It’s time to act like it.
Several weeks ago, when it was first becoming apparent to association executives (and everyone else) that the coronavirus pandemic was, in fact, going to be quite serious, most of the industry discussion seemed to revolve around “Do we REALLY have to cancel our conference? What about our revenue!”
WHAT ABOUT YOUR ATTENDEES’ HEALTH AND SAFETY?
Yes, it was appalling.
I do get it – many associations derive 30-50% of their annual revenue from their conference or trade show, and – at least at that time – hotels and convention centers were being utterly intransigent about negotiating. (I’m guessing they’re going to have to change their tunes. I’m also guessing a lot of lawyers are going to be quite busy litigating this for some time.)
Fortunately, we’ve all regained our senses, and conversation has shifted to various incarnations of: How can we do right by our members and broader community right now?
There’s no one answer that’s going to work for every association.
Basically everyone is cancelling or postponing any big events for at least the next several months. Some are refunding reg fees across the board, while others, looking to move events to the summer or fall, are holding onto those fees for the moment, while reassuring registrants that cancellation and refund rules will be significantly relaxed.
Many associations are standing up COVID-19 discussion groups in their online communities and making them available to the entire profession or industry, regardless of their usual practices for non-member access.

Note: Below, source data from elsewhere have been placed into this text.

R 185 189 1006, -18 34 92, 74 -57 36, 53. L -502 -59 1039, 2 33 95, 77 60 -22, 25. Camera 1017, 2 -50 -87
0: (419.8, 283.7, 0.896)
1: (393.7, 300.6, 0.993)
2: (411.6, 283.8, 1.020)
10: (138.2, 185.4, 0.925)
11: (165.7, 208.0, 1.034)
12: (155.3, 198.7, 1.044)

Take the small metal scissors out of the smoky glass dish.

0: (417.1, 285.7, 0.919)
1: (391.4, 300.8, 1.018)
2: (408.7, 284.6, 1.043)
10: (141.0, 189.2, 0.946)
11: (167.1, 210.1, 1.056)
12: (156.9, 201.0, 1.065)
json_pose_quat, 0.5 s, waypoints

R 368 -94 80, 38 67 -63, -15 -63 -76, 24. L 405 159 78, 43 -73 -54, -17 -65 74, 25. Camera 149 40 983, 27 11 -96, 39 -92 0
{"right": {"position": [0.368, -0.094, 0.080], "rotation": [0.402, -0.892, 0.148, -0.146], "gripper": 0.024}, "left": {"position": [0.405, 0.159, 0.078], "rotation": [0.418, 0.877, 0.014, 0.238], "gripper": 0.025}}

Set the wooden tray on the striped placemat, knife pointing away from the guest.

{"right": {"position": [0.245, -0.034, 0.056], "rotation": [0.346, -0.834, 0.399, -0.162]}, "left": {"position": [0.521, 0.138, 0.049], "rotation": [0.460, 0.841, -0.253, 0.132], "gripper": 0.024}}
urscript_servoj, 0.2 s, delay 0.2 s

Association execs are also considering options for dues renewals, granting extensions by request, pausing renewal campaigns, or even extending everyone automatically across the board.
Staff teams are vetting ways they can support local chapters that are heavily dependent on in-person events and run by small – or no paid – staff.
One thing that seems really important to me is: Think through how the pandemic is affecting your particular profession or industry, and respond accordingly.
If your association serves any segment of the hospitality industry, this is a MASSIVE crisis. You are going to have to take drastic steps to try to help keep your industry and association afloat. That may mean suspending dues entirely for some significant period of time, drastically changing – or curtailing – the services you offer as a result, and almost definitely dipping into your reserves.
If your association serves a profession or industry that’s not being as significantly impacted, you may want to look to what you did to weather the September 11 terrorist attacks or the 2007-2008 Great Recession for clues as to what you should do now.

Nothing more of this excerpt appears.